3️⃣ Law of Cosines on \(\triangle ABC\) → \(AB\)

Let \(AB = y\). With \(AC=7\), \(BC=3\), \(\angle ABC = 60^\circ\):

\[ 7^2 = y^2 + 3^2 - 2\cdot v \cdot 3 \cos 60^\circ = y^2 + 9 - 3y \Rightarrow y^2 - 3y - 40 = 0 \Rightarrow v=8. \]

4️⃣ Ptolemy’s Theorem on \(ABCD\) → \(BD\)

\[ AB\cdot CD + AD\cdot BC = AC\cdot BD. \]

\[ 8\cdot 3 + 5\cdot 3 = 7\cdot BD \;\Rightarrow\; BD = \frac{39}{7}. \]
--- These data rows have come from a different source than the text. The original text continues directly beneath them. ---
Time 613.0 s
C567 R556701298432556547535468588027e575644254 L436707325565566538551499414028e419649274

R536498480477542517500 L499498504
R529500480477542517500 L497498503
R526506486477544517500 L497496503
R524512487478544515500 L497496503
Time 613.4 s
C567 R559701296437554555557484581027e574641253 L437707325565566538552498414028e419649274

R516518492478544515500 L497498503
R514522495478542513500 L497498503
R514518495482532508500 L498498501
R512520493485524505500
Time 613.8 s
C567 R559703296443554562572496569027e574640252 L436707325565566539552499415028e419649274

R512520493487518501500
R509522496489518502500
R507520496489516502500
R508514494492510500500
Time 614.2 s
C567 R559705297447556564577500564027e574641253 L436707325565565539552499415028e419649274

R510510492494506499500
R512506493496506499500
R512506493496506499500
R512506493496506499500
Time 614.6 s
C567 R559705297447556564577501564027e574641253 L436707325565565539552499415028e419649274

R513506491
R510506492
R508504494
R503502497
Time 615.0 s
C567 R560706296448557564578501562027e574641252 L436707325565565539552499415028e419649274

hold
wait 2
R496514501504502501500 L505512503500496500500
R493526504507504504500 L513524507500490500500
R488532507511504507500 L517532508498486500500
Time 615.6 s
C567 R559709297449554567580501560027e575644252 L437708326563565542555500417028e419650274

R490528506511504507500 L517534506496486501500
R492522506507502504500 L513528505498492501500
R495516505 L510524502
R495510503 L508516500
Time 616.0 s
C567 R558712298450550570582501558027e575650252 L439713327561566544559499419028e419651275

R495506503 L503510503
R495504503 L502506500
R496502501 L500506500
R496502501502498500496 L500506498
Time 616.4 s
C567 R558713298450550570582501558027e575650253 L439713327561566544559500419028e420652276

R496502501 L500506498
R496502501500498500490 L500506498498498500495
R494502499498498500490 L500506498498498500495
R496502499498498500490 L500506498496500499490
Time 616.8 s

Since \(AC=7\) and \( \tfrac{39}{7} \lt 7\), the shorter diagonal is \( \boxed{\tfrac{39}{7}} \) → option (D).

📝 Quick Check

New data (same pattern): In cyclic \(ABCD\), let \(BC=CD=6\), \(DA=10\), and \(\angle CDA=120^\circ\). What is \(AB\)?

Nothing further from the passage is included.